Interpretive Summary: Ovine herpesvirus 2 (OvHV-2) and bovine herpesvirus 4 (BoHV-4) are related viruses that use their respective glycoprotein B (gB) as part of the mechanisms to invade host cells. While OvHV-2 is the causative agent of sheep-associated malignant catarrhal fever (SA-MCF), a fatal disease of ungulates, BoHV-4 can infect a variety of ruminants with limited pathogenicity. In this study, we replaced the BoHV-4 gB by the OvHV-2 version of the gene with the goal of producing a chimeric virus, named BoHV-4 /OvHV-2-gB. We demonstrated that the chimeric virus was viable and able to infect cells in culture. This result prompted us to evaluate BoHV-4/OvHV-2-gB as a vaccine against SA-MCF in rabbits, a very well-established animal model for the disease. Data showed that BoHV-4 /OvHV-2-gB-vaccinated rabbits developed robust humoral response against OvHV-2-gB, including neutralizing antibodies. Upon challenge with wild type OvHV-2, we observed that only 28.5% of vaccinated animals were protected. This study is part of a continuous effort of our research team to develop a vaccine to SA-MCF. Although the immune responses induced by the vaccine candidate tested here are encouraging, vaccine efficacy was low, indicating more efficient strategies to express OvHV-2 proteins is necessary to develop an effective vaccine to control SA-MCF.

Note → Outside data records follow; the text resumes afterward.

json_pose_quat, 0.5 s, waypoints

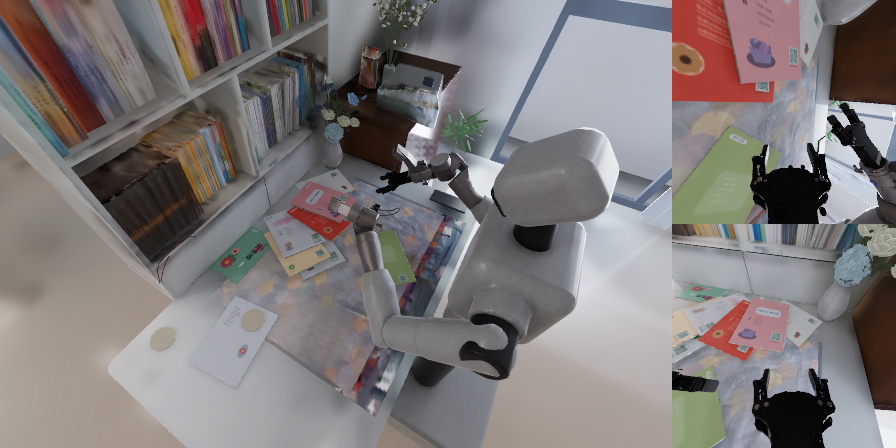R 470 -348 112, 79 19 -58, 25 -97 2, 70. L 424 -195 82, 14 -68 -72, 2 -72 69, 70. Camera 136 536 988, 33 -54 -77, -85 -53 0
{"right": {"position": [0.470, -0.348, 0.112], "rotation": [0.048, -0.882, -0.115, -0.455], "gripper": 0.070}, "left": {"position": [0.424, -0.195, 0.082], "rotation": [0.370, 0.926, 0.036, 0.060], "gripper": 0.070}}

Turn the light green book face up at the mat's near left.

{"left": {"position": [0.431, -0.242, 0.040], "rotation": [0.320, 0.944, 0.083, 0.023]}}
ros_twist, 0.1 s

Technical Abstract: Ovine herpesvirus 2 (OvHV-2) and bovine herpesvirus 4 (BoHV-4) are gamma herpesviruses that belong to the genera Macavirus and Rhadinovirus, respectively. As with all herpesviruses, both OvHV-2 and BoHV-4 express glycoprotein B (gB), which plays an essential role in the infection of host cells. In that context, it has been demonstrated that a BoHV-4 gB-null mutant is unable to infect host cells. In this study, we used homologous recombination to insert OvHV-2 ORF 8, encoding gB, into the BoHV-4 gB-null mutant genome, creating a chimeric BoHV-4 virus carrying and expressing OvHV-2 gB (BoHV-4'gB/OvHV-2-gB) that was infectious and able to replicate in vitro. We then evaluated BoHV-4'gB/OvHV-2-gB as a potential vaccine candidate for sheep-associated malignant catarrhal fever (SA-MCF), a fatal disease of ungulates caused by OvHV-2. Using rabbits as a laboratory model for MCF, we assessed the safety, immunogenicity, and efficacy of BoHV-4'gB/OvHV-2-gB in an immunization/challenge trial. The results showed that while BoHV-4'gB/OvHV-2-gB was safe and induced OvHV-2 gB-specific humoral immune responses, immunization conferred only 28.5% protection upon challenge with OvHV-2. Therefore, future studies should focus on alternative strategies to express OvHV-2 proteins to develop an effective vaccine against SA-MCF.